CODEWITHSUNDEEP
c++inheritancevirtual-functionsprivate-membersaccess-specifier
Hedede
Hedede

Reputation: 1173

Private overriden virtual functions in derived class

Is there any point to making virtual member functions, overridden from a base class private, if those are public in the base class?

struct base {
    virtual void a();
};

struct derived : base {
// ...
private:
    void a() override;
};

Upvotes: 4

Views: 109

Answers (4)

Gem Taylor
Gem Taylor

Reputation: 5613

If you are forced to do a 2-phase construction on the implementation class (i.e. have an init() method as well as or instead of a constructor that has to be called (I know, but there are reasons), then this stops you calling any /other/ methods directly on the instance pointer before you pass it back as an interface pointer. Go the extra mile, make the inheritance private, and have your one public init function return the interface pointer!

Another reason is you just don't /need/ to write public: in a final implementation class declaration, so then by default everything is private. But why you would do that and use struct instead of class I don't know. Perhaps this was converted from class at some point due to a style war?

Upvotes: 1

ALX23z
ALX23z

Reputation: 4703

Yes, if you inherit the base class as private. Otherwise, it is more of a weird explicit-like restriction - user has to has to make an explicit conversion to use the function - it is generally ill advised as few will be able to comprehend the author's intention.

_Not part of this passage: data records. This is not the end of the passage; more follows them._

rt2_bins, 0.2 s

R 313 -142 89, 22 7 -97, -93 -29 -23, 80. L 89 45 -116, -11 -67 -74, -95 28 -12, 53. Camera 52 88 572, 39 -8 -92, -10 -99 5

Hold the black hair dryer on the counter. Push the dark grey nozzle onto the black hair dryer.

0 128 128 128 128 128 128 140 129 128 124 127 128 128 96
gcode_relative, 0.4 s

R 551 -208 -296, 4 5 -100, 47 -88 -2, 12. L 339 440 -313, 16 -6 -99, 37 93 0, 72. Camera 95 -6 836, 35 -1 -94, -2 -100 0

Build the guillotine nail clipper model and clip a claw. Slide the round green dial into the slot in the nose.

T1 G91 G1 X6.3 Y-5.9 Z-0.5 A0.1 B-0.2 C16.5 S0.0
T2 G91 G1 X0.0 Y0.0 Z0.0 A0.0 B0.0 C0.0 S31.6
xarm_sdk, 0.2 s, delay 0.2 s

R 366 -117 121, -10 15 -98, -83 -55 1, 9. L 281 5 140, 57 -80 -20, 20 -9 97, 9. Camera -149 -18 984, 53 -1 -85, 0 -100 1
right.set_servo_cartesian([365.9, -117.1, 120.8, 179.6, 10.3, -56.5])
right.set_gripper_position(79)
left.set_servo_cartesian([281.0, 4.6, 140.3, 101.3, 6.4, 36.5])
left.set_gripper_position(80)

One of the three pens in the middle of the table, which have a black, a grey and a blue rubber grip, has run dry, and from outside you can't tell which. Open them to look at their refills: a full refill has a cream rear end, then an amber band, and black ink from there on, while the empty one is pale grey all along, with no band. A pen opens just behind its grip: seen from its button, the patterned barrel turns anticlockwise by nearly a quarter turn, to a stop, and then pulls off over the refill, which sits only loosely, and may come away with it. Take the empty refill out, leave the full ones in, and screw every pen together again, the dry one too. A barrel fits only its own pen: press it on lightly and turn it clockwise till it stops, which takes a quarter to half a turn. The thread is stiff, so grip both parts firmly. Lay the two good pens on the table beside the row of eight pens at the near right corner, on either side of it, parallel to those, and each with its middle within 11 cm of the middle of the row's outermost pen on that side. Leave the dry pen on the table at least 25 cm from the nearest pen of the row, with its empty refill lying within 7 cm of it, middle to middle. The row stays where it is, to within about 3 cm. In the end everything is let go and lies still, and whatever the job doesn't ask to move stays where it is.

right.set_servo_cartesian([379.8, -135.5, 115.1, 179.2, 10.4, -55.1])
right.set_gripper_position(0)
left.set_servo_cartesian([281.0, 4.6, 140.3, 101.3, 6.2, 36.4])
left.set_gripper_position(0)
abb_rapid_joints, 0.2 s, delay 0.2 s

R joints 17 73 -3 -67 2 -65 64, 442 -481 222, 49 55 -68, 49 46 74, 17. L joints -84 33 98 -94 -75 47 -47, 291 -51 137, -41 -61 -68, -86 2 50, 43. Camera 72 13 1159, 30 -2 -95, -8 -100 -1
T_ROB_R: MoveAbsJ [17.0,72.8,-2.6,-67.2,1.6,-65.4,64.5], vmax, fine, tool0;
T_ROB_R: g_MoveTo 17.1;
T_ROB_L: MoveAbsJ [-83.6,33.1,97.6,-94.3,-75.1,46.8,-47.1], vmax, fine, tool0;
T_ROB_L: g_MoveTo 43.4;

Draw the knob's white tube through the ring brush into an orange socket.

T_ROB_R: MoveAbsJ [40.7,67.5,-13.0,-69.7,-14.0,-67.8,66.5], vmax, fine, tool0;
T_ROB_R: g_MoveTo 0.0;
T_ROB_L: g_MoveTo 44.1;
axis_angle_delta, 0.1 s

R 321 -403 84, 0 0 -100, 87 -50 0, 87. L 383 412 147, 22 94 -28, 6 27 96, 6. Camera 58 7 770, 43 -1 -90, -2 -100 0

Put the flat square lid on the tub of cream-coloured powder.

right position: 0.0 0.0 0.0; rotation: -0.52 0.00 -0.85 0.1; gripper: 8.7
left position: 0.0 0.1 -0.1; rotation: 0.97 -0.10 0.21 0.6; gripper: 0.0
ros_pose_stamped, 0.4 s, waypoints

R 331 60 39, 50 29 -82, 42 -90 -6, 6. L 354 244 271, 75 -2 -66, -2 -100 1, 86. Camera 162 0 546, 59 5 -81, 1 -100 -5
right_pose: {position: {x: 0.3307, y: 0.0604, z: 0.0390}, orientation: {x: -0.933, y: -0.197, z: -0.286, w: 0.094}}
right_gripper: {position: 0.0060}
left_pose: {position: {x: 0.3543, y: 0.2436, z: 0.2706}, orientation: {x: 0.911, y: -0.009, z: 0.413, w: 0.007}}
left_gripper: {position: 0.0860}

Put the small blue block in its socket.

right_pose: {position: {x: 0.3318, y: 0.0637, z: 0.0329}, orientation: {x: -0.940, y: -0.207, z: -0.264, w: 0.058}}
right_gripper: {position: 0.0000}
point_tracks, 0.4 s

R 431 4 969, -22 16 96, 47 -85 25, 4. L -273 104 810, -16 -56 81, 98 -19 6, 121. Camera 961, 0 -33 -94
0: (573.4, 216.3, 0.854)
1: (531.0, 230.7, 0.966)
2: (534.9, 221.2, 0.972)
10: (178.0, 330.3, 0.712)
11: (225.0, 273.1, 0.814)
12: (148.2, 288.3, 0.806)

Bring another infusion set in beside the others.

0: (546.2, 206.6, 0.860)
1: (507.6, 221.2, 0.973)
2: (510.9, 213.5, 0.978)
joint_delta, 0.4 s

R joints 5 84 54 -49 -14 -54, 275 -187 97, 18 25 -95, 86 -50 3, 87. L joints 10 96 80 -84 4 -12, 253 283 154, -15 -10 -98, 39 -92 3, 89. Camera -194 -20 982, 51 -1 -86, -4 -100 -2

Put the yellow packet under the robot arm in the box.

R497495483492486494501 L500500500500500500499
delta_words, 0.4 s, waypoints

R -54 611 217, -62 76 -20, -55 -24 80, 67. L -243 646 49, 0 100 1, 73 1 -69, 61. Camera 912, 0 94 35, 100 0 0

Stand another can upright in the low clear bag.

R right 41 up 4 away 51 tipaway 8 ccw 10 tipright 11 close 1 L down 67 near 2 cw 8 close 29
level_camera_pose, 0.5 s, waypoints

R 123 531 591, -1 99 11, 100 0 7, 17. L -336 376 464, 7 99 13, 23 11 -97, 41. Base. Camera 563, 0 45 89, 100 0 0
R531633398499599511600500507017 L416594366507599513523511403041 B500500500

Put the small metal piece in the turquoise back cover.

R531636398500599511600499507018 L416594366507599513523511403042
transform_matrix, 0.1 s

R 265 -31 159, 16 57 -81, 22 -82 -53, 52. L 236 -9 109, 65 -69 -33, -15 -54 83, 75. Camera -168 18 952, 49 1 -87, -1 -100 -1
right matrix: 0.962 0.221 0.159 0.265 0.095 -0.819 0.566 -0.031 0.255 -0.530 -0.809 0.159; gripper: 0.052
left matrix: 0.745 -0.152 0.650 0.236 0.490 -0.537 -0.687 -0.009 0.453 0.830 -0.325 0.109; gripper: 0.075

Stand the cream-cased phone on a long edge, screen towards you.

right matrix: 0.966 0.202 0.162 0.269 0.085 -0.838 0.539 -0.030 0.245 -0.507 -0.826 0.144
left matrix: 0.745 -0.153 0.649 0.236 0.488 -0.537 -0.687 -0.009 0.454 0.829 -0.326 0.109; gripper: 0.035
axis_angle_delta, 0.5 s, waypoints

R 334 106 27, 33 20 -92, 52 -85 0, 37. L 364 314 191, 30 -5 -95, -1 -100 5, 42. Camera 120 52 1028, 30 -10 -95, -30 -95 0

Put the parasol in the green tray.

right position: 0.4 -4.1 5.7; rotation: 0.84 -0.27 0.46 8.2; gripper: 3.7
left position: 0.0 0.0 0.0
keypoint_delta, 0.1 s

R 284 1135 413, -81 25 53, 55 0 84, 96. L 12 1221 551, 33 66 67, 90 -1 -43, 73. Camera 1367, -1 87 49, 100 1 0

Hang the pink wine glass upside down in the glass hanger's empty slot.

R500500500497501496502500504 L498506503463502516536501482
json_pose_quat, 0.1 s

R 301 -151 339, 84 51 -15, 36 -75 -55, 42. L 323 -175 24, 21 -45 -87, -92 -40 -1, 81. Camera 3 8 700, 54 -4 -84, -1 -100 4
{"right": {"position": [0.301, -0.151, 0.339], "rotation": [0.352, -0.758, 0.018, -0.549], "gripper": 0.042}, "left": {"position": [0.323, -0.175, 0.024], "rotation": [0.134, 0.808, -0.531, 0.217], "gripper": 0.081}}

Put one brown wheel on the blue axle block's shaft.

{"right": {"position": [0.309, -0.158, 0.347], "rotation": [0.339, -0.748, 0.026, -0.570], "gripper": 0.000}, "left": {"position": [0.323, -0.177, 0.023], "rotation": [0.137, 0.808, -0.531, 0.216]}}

If you want to restrict some functions from base class, make a private/protected inheritance and via using keyword declare which base-methods you want to be protected/public in the derived class.

Upvotes: 1

p-a-o-l-o
p-a-o-l-o

Reputation: 10047

Looking at your design, I see one cannot call derived::a directly, but only through a base interface.

Is there any point? Consider that, once we have a derived instance, we can always up-cast to its base, so given

derived d;

while d.a() wouldn't compile, we can always do

base & b = d;
b.a(); //which actually calls derived::a

In other words: derived::a is not that private, after all, and I would discourage this design, which can be confusing to the user.

Things change if the members private in derived are private in base, as well: this time it is clear that they just cannot be called directly, outside base or derived.

Let's say we have a couple of functions, and want them to be called conditionally, according to a value passed as an argument to a third one:

struct base 
{
    void dosomething(bool x)
    {
        if(x)
        {
            do_this();
        }
        else
        {
            do_that();
        }
    }
private:
    virtual void do_this(){}
    virtual void do_that(){}
};

Thus a derived class could be like:

struct derived : base 
{
private:
    void do_this() override { }
    void do_that() override { }
};

and no other class can call them, unless it extended base itself:

derived d;
d.dosomething(true); //will call do_this() in derived
d.dosomething(false); //will call do_that() in derived

d.do_that() //won't compile

Upvotes: 1

463035818_is_not_an_ai
463035818_is_not_an_ai

Reputation: 122133

The same reasoning as for non-virtual methods applies: If only the class itself is supposed to call it make it private.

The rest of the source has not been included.